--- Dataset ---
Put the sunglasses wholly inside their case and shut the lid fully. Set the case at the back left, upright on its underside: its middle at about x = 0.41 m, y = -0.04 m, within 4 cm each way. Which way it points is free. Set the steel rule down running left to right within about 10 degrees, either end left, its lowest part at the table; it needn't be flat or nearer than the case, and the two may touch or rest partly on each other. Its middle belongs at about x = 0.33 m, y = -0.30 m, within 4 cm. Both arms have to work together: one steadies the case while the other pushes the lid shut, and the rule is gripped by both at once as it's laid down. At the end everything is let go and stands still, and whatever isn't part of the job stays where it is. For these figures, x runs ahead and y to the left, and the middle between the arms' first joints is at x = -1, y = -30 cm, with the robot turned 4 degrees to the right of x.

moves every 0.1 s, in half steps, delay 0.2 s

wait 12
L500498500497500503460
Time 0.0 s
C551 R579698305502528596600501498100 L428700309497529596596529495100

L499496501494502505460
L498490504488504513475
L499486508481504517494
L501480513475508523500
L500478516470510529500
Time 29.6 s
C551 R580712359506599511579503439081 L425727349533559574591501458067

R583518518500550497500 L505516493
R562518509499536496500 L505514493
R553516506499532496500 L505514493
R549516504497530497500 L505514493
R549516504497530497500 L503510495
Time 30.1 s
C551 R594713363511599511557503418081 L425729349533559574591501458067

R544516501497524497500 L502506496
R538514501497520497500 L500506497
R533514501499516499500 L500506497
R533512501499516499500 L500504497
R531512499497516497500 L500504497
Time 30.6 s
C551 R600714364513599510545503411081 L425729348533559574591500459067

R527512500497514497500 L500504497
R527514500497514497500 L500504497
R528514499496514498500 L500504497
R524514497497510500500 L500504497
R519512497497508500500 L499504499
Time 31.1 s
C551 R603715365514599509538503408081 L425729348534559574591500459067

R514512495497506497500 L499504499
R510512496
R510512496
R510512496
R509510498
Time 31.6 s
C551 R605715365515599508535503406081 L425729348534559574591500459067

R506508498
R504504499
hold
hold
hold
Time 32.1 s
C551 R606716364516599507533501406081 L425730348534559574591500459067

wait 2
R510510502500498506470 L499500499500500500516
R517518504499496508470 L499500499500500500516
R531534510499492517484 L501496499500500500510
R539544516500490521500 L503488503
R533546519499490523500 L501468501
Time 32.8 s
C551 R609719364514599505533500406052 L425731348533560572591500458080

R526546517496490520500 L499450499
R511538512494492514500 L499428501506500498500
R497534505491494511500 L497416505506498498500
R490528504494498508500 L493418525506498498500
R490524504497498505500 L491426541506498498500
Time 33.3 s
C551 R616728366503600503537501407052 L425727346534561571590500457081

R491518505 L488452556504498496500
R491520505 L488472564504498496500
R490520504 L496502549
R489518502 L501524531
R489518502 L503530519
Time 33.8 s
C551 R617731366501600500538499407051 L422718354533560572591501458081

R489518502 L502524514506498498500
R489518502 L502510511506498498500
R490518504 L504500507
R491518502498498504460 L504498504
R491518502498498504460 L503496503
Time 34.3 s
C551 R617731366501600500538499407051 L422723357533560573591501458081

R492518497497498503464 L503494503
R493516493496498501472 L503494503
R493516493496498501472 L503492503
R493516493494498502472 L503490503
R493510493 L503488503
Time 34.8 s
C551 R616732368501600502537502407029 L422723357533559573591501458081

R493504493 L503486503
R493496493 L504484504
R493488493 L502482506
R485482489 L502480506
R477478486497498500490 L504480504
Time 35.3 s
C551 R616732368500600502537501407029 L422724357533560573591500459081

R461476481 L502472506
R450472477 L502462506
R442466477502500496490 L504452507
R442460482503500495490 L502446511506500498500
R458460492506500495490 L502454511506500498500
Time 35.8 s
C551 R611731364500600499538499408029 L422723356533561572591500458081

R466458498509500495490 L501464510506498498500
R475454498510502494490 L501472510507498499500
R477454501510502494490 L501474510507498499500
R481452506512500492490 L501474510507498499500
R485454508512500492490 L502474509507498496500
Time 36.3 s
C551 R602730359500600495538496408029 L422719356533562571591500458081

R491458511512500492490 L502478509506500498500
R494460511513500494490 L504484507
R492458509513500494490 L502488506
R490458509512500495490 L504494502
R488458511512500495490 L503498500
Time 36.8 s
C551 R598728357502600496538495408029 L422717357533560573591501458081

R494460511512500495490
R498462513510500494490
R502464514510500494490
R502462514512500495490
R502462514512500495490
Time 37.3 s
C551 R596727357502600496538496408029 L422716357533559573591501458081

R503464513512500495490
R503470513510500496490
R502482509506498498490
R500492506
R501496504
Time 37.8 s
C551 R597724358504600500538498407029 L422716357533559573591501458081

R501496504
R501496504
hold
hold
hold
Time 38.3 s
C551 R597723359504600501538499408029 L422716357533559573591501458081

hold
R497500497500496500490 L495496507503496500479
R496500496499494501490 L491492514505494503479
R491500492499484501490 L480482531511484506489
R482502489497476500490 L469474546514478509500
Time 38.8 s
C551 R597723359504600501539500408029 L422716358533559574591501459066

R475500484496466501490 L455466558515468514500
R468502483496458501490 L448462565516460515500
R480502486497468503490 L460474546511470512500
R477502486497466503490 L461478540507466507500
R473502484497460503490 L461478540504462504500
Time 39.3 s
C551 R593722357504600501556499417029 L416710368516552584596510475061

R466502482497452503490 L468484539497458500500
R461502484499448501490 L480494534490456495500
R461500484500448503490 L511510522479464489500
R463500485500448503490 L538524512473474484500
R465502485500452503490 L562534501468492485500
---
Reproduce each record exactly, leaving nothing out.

Put the sunglasses wholly inside their case and shut the lid fully. Set the case at the back left, upright on its underside: its middle at about x = 0.41 m, y = -0.04 m, within 4 cm each way. Which way it points is free. Set the steel rule down running left to right within about 10 degrees, either end left, its lowest part at the table; it needn't be flat or nearer than the case, and the two may touch or rest partly on each other. Its middle belongs at about x = 0.33 m, y = -0.30 m, within 4 cm. Both arms have to work together: one steadies the case while the other pushes the lid shut, and the rule is gripped by both at once as it's laid down. At the end everything is let go and stands still, and whatever isn't part of the job stays where it is. For these figures, x runs ahead and y to the left, and the middle between the arms' first joints is at x = -1, y = -30 cm, with the robot turned 4 degrees to the right of x.

moves every 0.1 s, in half steps, delay 0.2 s

wait 12
L500498500497500503460
Time 0.0 s
C551 R579698305502528596600501498100 L428700309497529596596529495100

L499496501494502505460
L498490504488504513475
L499486508481504517494
L501480513475508523500
L500478516470510529500
Time 29.6 s
C551 R580712359506599511579503439081 L425727349533559574591501458067

R583518518500550497500 L505516493
R562518509499536496500 L505514493
R553516506499532496500 L505514493
R549516504497530497500 L505514493
R549516504497530497500 L503510495
Time 30.1 s
C551 R594713363511599511557503418081 L425729349533559574591501458067

R544516501497524497500 L502506496
R538514501497520497500 L500506497
R533514501499516499500 L500506497
R533512501499516499500 L500504497
R531512499497516497500 L500504497
Time 30.6 s
C551 R600714364513599510545503411081 L425729348533559574591500459067

R527512500497514497500 L500504497
R527514500497514497500 L500504497
R528514499496514498500 L500504497
R524514497497510500500 L500504497
R519512497497508500500 L499504499
Time 31.1 s
C551 R603715365514599509538503408081 L425729348534559574591500459067

R514512495497506497500 L499504499
R510512496
R510512496
R510512496
R509510498
Time 31.6 s
C551 R605715365515599508535503406081 L425729348534559574591500459067

R506508498
R504504499
hold
hold
hold
Time 32.1 s
C551 R606716364516599507533501406081 L425730348534559574591500459067

wait 2
R510510502500498506470 L499500499500500500516
R517518504499496508470 L499500499500500500516
R531534510499492517484 L501496499500500500510
R539544516500490521500 L503488503
R533546519499490523500 L501468501
Time 32.8 s
C551 R609719364514599505533500406052 L425731348533560572591500458080

R526546517496490520500 L499450499
R511538512494492514500 L499428501506500498500
R497534505491494511500 L497416505506498498500
R490528504494498508500 L493418525506498498500
R490524504497498505500 L491426541506498498500
Time 33.3 s
C551 R616728366503600503537501407052 L425727346534561571590500457081

R491518505 L488452556504498496500
R491520505 L488472564504498496500
R490520504 L496502549
R489518502 L501524531
R489518502 L503530519
Time 33.8 s
C551 R617731366501600500538499407051 L422718354533560572591501458081

R489518502 L502524514506498498500
R489518502 L502510511506498498500
R490518504 L504500507
R491518502498498504460 L504498504
R491518502498498504460 L503496503
Time 34.3 s
C551 R617731366501600500538499407051 L422723357533560573591501458081

R492518497497498503464 L503494503
R493516493496498501472 L503494503
R493516493496498501472 L503492503
R493516493494498502472 L503490503
R493510493 L503488503
Time 34.8 s
C551 R616732368501600502537502407029 L422723357533559573591501458081

R493504493 L503486503
R493496493 L504484504
R493488493 L502482506
R485482489 L502480506
R477478486497498500490 L504480504
Time 35.3 s
C551 R616732368500600502537501407029 L422724357533560573591500459081

R461476481 L502472506
R450472477 L502462506
R442466477502500496490 L504452507
R442460482503500495490 L502446511506500498500
R458460492506500495490 L502454511506500498500
Time 35.8 s
C551 R611731364500600499538499408029 L422723356533561572591500458081

R466458498509500495490 L501464510506498498500
R475454498510502494490 L501472510507498499500
R477454501510502494490 L501474510507498499500
R481452506512500492490 L501474510507498499500
R485454508512500492490 L502474509507498496500
Time 36.3 s
C551 R602730359500600495538496408029 L422719356533562571591500458081

R491458511512500492490 L502478509506500498500
R494460511513500494490 L504484507
R492458509513500494490 L502488506
R490458509512500495490 L504494502
R488458511512500495490 L503498500
Time 36.8 s
C551 R598728357502600496538495408029 L422717357533560573591501458081

R494460511512500495490
R498462513510500494490
R502464514510500494490
R502462514512500495490
R502462514512500495490
Time 37.3 s
C551 R596727357502600496538496408029 L422716357533559573591501458081

R503464513512500495490
R503470513510500496490
R502482509506498498490
R500492506
R501496504
Time 37.8 s
C551 R597724358504600500538498407029 L422716357533559573591501458081

R501496504
R501496504
hold
hold
hold
Time 38.3 s
C551 R597723359504600501538499408029 L422716357533559573591501458081

hold
R497500497500496500490 L495496507503496500479
R496500496499494501490 L491492514505494503479
R491500492499484501490 L480482531511484506489
R482502489497476500490 L469474546514478509500
Time 38.8 s
C551 R597723359504600501539500408029 L422716358533559574591501459066

R475500484496466501490 L455466558515468514500
R468502483496458501490 L448462565516460515500
R480502486497468503490 L460474546511470512500
R477502486497466503490 L461478540507466507500
R473502484497460503490 L461478540504462504500
Time 39.3 s
C551 R593722357504600501556499417029 L416710368516552584596510475061

R466502482497452503490 L468484539497458500500
R461502484499448501490 L480494534490456495500
R461500484500448503490 L511510522479464489500
R463500485500448503490 L538524512473474484500
R465502485500452503490 L562534501468492485500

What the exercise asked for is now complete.